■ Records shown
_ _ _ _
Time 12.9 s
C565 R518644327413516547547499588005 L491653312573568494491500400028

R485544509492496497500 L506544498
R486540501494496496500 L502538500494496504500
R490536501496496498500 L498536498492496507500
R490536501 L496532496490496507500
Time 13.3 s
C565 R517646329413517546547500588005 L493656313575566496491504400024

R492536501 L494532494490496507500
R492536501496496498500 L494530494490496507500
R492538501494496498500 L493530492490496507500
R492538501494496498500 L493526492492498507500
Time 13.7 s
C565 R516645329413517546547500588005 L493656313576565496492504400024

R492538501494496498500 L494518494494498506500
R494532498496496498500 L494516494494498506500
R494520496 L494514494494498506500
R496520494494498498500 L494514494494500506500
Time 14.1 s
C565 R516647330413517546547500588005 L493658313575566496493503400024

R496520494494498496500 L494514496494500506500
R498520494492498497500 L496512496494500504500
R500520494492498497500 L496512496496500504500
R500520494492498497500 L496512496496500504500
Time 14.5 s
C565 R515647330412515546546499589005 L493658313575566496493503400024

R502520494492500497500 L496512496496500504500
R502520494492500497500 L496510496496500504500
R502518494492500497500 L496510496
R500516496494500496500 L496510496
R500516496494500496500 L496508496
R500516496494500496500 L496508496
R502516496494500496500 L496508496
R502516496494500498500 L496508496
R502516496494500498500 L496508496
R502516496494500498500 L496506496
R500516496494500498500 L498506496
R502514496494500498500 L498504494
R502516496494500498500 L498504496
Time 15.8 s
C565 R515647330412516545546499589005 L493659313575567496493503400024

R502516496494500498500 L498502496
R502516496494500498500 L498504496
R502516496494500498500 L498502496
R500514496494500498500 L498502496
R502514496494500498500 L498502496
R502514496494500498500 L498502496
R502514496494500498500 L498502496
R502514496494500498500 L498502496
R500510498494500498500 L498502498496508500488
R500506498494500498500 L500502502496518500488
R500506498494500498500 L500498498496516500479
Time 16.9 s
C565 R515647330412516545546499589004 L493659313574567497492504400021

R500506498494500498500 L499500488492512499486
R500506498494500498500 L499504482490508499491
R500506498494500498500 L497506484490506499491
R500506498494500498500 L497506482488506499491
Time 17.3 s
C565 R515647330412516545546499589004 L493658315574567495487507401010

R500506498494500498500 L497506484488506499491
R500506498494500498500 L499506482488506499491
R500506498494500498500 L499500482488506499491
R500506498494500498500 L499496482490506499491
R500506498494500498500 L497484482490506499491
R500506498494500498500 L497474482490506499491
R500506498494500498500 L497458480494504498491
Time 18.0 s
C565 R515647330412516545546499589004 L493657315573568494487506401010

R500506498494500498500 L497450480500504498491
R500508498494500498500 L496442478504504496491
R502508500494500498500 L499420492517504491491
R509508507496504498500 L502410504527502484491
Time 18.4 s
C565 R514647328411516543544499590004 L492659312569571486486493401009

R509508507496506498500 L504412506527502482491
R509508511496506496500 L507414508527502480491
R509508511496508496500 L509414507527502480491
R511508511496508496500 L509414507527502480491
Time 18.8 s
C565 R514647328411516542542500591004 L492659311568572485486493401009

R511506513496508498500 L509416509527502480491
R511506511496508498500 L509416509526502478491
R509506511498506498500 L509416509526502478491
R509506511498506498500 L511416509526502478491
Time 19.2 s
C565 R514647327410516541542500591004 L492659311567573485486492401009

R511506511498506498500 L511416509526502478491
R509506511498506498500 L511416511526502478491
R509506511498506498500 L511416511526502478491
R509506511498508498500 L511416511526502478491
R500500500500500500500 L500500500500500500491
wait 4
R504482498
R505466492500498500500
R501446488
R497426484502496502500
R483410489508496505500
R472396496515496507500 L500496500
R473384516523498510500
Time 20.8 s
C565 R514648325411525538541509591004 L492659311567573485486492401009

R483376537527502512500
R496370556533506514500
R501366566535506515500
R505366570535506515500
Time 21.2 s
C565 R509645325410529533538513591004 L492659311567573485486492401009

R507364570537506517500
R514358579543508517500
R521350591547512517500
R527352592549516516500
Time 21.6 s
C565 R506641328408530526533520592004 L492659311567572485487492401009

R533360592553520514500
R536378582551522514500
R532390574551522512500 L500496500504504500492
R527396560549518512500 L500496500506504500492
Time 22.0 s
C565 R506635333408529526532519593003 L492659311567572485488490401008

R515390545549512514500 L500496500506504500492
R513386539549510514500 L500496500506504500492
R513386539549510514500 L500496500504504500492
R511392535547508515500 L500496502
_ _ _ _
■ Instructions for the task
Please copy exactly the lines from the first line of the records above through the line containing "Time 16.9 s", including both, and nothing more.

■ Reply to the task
Time 12.9 s
C565 R518644327413516547547499588005 L491653312573568494491500400028

R485544509492496497500 L506544498
R486540501494496496500 L502538500494496504500
R490536501496496498500 L498536498492496507500
R490536501 L496532496490496507500
Time 13.3 s
C565 R517646329413517546547500588005 L493656313575566496491504400024

R492536501 L494532494490496507500
R492536501496496498500 L494530494490496507500
R492538501494496498500 L493530492490496507500
R492538501494496498500 L493526492492498507500
Time 13.7 s
C565 R516645329413517546547500588005 L493656313576565496492504400024

R492538501494496498500 L494518494494498506500
R494532498496496498500 L494516494494498506500
R494520496 L494514494494498506500
R496520494494498498500 L494514494494500506500
Time 14.1 s
C565 R516647330413517546547500588005 L493658313575566496493503400024

R496520494494498496500 L494514496494500506500
R498520494492498497500 L496512496494500504500
R500520494492498497500 L496512496496500504500
R500520494492498497500 L496512496496500504500
Time 14.5 s
C565 R515647330412515546546499589005 L493658313575566496493503400024

R502520494492500497500 L496512496496500504500
R502520494492500497500 L496510496496500504500
R502518494492500497500 L496510496
R500516496494500496500 L496510496
R500516496494500496500 L496508496
R500516496494500496500 L496508496
R502516496494500496500 L496508496
R502516496494500498500 L496508496
R502516496494500498500 L496508496
R502516496494500498500 L496506496
R500516496494500498500 L498506496
R502514496494500498500 L498504494
R502516496494500498500 L498504496
Time 15.8 s
C565 R515647330412516545546499589005 L493659313575567496493503400024

R502516496494500498500 L498502496
R502516496494500498500 L498504496
R502516496494500498500 L498502496
R500514496494500498500 L498502496
R502514496494500498500 L498502496
R502514496494500498500 L498502496
R502514496494500498500 L498502496
R502514496494500498500 L498502496
R500510498494500498500 L498502498496508500488
R500506498494500498500 L500502502496518500488
R500506498494500498500 L500498498496516500479
Time 16.9 s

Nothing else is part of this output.